What on earth is a dental dam?

To protect against STI’s whack on a male condom and hey presto, right? WRONG…well kind of. There is so much more to it than that, and how can you use a male condom for sex between two women anyway? Read on to see a fuller range of options when it comes to barriers against STI’s.

So most of us know that male condoms will protect us from STI’s. They are 98% effective, if used correctly, which is pretty good odds. Most of us also know that female or vaginal condoms exist, but aren’t really sure whether they’re effective, or how to use them. They are a little less effective, if used correctly, than male condoms at 95% effectiveness. Finally, most people don’t know what dental dams are, or how to use them. The most common question I’ve had since starting this blog is “what is a dental dam?” because I mentioned them in a previous post. This made me realise I should probably cover what they are. All three of the barriers I’ve mentioned should protect against STI’s if you use them properly. I’ve tried out all three types.

all 3

This is the third post and is my review of dental dams.

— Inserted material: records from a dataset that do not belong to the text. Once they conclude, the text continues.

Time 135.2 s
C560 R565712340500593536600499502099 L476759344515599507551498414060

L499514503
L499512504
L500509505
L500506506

Click here for male condoms.
Click here for female condoms.

Dental dams –

The NHS website defines a dental dam as: a latex or polyurethane (very thin, soft plastic) square, of about 15cm by 15cm, which you can use to cover the anus or female genitals during oral sex. It acts as a barrier to help prevent sexually transmitted infections passing from one person to another.

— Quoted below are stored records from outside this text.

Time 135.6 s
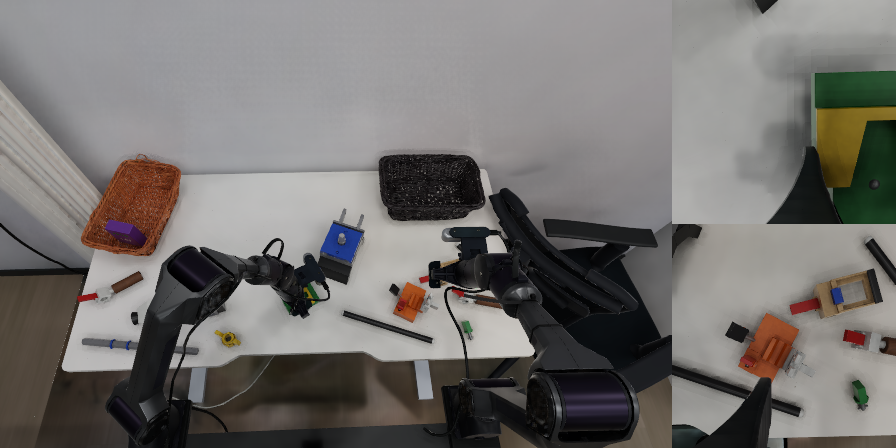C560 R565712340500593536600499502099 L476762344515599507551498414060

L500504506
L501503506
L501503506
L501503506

Effectiveness: Unfortunately, I can’t seem to find any statistics on how effective they are. Probably due to two things.
1: the belief that you can’t catch STI’s from oral sex
2: Dental dams are mostly used for sex between two women, which some people believe isn’t really sex, or can’t actually happen.
(If you know where I can find some stats, please let me know!)
Ease of use: Dental dams are a product which are good in theory and do fulfil their purpose. But I don’t feel as though they do it very well. Inside the packet is a fairly big thin sheet of latex, folded up and held folded with a latex band. You simply hold it over the area you want to cover and continue as you would normally for oral sex. However, from trying one out and conversations with others, I’ve found that they’re not as simple as they seem. The latex moves around and ruffles up, which needs constant adjustment, therefore restricting any use of hands. Although they are stated as ‘flavoured and fragrance’ the fragrance was the only thing that came through, leaving just the taste of latex. As with any other barrier method, some of the sensation during sex is diminished but it’s always a small price to pay. On a brighter note, Pasante dental dams each come with a ‘how to use’ leaflet which pretty much tells you all you need to know including reminders not to use oil based lubes and to always check the expiry date. 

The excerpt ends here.